Two-file processing

Check matching fields in two files

Given these two CSV files:

$ cat file1
1,line1
2,line2
3,line3
4,line4
$ cat file2
1,line3
2,line4
3,line5
4,line6

To print those lines in file2 whose second column occurs also in the first file we can say:

$ awk -F, 'FNR==NR {lines[$2]; next} $2 in lines' file1 file2
1,line3
2,line4

Here, lines[] holds an array that gets populated when reading file1 with the contents of the second field of each line.

Then, the condition $2 in lines checks, for every line in file2, if the 2nd field exists in the array. If so, the condition is True and awk performs its default action, consisting in printing the full line.

If just one field was needed to be printed, then this could be the expression:

$ awk -F, 'FNR==NR {lines[$2]; next} $2 in lines {print $1}' file1 file2
1
2

Print awk variables when reading two files

I hope this example will help everyone to understand how awk internal variables like NR, FNR etc change when awk is processing two files.

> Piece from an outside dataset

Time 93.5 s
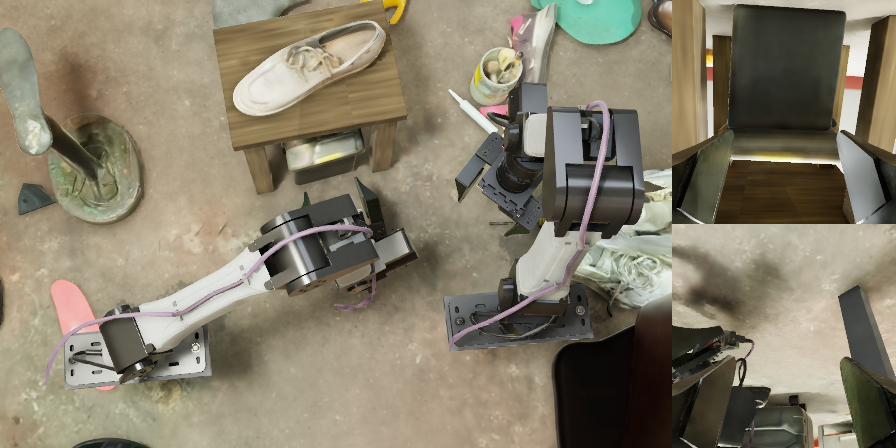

awk '{print "NR:",NR,"FNR:",FNR,"fname:",FILENAME,"Field1:",$1}' file1 file2
NR: 1 FNR: 1 fname: file1 Field1: f1d1
NR: 2 FNR: 2 fname: file1 Field1: f1d5
NR: 3 FNR: 3 fname: file1 Field1: f1d9
NR: 4 FNR: 1 fname: file2 Field1: f2d1
NR: 5 FNR: 2 fname: file2 Field1: f2d5
NR: 6 FNR: 3 fname: file2 Field1: f2d9

Where file1 and file2 look like:

$ cat file1
f1d1 f1d2 f1d3 f1d4

$ cat file2
f2d1 f2d2 f2d3 f2d4

Notice how NR value keeps increasing among all files, while FNR resets on each file. This is why the expression NR==FNR always refer to the first file fed to awk, since only in first file is possible to have NR equal to FNR.